Kesenjangan akses digital perlu diatasi agar penerapan AI dapat dimanfaatkan secara optimal.
Pemerintah dan regulator harus merumuskan kebijakan AI yang terarah dan terukur.
Peningkatan literasi digital dan keterampilan baru sangat penting untuk menghadapi era kecerdasan buatan.
Indonesia sedang berusaha mempercepat transformasi berbasis kecerdasan buatan (AI), tetapi masih menghadapi masalah kesenjangan akses digital. Banyak daerah, terutama pelosok, belum memiliki konektivitas internet yang memadai. Hal ini membuat penerapan AI belum optimal dan hanya dinikmati sebagian masyarakat saja. Pemerataan infrastruktur telekomunikasi menjadi hal penting agar semua lapisan masyarakat bisa merasakan manfaat digitalisasi. Tanpa pembangunan infrastruktur yang merata, kesenjangan digital justru akan semakin lebar, dan adopsi AI hanya terkonsentrasi di daerah yang sudah maju. Selain infrastruktur, pemerintah dan regulator juga perlu menyusun blueprint kebijakan AI yang jelas dan tidak tumpang tindih antar sektor. Dengan arah kebijakan yang terukur, inovasi AI di Indonesia dapat memberikan dampak ekonomi yang lebih luas serta berjalan dengan aman dan terkontrol. Kesiapan sumber daya manusia juga jadi faktor penentu keberhasilan penerapan AI. Masyarakat dan tenaga kerja harus ditingkatkan literasi digital dan keterampilannya agar bisa mengikuti perubahan teknologi dan tidak kalah dalam persaingan dunia kerja di masa depan. CNBC Indonesia mengadakan forum diskusi bernama Coffee Morning CNBC Indonesia Tech and Telco Edition, yang mempertemukan berbagai pemangku kepentingan seperti regulator dan perusahaan telekomunikasi untuk membahas solusi dan kolaborasi dalam menghadapi tantangan ini, dengan harapan menciptakan ekosistem AI yang inklusif dan berkelanjutan.

Analisis Ahli

Andi Suherman (Pakarnya Kebijakan Digital Indonesia)

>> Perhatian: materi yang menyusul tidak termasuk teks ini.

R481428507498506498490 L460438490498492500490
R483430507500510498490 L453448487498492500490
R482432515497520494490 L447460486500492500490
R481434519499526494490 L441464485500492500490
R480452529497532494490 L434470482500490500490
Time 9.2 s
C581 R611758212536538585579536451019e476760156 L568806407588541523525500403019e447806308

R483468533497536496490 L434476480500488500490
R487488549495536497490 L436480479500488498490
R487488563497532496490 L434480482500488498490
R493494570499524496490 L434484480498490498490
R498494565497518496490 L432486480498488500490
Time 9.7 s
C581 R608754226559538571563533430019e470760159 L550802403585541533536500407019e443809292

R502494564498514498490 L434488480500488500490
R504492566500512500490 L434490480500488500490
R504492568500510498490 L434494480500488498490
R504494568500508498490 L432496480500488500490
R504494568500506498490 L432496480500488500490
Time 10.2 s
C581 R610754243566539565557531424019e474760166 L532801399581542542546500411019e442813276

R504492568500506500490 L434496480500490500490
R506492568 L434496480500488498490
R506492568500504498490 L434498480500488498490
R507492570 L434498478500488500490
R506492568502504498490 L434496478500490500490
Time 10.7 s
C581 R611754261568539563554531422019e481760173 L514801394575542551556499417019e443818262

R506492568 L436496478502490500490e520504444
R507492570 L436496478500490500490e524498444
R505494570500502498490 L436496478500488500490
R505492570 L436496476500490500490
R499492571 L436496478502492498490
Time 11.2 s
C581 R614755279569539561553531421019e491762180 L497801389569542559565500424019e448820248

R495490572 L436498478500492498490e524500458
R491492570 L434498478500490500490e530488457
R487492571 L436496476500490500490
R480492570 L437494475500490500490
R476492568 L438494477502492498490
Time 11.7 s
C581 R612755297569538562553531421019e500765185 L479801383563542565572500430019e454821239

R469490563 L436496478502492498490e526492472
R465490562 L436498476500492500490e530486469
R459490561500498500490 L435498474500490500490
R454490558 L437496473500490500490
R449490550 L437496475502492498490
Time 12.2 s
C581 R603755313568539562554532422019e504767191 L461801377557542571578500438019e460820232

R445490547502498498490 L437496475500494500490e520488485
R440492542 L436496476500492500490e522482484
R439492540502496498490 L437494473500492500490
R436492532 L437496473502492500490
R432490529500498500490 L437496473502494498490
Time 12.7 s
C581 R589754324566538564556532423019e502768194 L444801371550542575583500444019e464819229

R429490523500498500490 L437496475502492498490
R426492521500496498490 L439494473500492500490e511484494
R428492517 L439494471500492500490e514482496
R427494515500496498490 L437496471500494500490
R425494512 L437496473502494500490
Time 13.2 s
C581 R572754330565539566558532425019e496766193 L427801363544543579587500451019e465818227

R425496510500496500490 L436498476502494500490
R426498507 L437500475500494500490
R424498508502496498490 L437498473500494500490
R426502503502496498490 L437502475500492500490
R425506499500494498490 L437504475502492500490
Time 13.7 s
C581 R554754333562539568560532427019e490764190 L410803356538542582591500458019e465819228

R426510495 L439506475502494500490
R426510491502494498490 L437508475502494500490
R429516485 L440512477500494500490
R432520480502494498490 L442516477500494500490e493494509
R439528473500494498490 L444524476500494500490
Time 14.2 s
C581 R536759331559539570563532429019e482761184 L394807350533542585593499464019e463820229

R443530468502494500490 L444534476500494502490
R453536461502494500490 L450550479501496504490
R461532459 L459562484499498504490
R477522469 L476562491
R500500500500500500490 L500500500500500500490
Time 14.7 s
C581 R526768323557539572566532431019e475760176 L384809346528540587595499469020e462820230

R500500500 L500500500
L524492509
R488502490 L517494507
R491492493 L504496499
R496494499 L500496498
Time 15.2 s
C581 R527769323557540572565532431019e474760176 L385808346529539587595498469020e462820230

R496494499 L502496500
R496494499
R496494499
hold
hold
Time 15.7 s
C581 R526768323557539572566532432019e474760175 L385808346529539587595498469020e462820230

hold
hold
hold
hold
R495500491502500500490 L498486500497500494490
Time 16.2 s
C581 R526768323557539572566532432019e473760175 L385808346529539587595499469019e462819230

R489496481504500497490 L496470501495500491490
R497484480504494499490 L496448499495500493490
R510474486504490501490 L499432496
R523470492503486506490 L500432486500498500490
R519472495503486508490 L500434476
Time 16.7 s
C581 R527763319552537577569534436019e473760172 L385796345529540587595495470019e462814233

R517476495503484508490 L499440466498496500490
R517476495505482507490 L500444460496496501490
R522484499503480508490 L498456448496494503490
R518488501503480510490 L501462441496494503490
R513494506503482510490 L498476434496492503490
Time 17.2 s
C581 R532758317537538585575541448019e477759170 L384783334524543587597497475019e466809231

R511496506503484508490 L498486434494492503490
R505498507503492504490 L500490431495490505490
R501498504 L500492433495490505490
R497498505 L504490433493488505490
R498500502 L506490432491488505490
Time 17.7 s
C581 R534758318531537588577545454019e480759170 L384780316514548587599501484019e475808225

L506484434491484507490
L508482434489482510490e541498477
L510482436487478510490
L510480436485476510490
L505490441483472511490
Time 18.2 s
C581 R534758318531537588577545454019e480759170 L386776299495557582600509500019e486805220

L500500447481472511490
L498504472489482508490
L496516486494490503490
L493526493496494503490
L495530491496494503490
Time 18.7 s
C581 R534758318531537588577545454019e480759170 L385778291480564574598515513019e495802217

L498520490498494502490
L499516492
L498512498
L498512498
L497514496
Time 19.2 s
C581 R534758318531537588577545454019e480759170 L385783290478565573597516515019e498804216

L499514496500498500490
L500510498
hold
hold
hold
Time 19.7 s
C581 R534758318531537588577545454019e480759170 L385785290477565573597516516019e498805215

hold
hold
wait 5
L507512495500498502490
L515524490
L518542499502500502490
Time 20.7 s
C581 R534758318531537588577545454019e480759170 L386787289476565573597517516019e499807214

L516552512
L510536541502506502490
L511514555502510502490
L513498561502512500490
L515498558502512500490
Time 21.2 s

Kolaborasi antar sektor sangat krusial dalam mengatasi tantangan regulasi dan infrastruktur sehingga AI bisa diakses merata. Penguatan literasi digital harus menjadi prioritas agar masyarakat siap menghadapi perubahan teknologi.
Rina Hartati (Peneliti AI dan Teknologi Informasi)
Blueprint kebijakan AI perlu fokus pada keamanan data dan etika penggunaannya agar inovasi tidak hanya maju, tetapi juga bertanggung jawab dan berkelanjutan.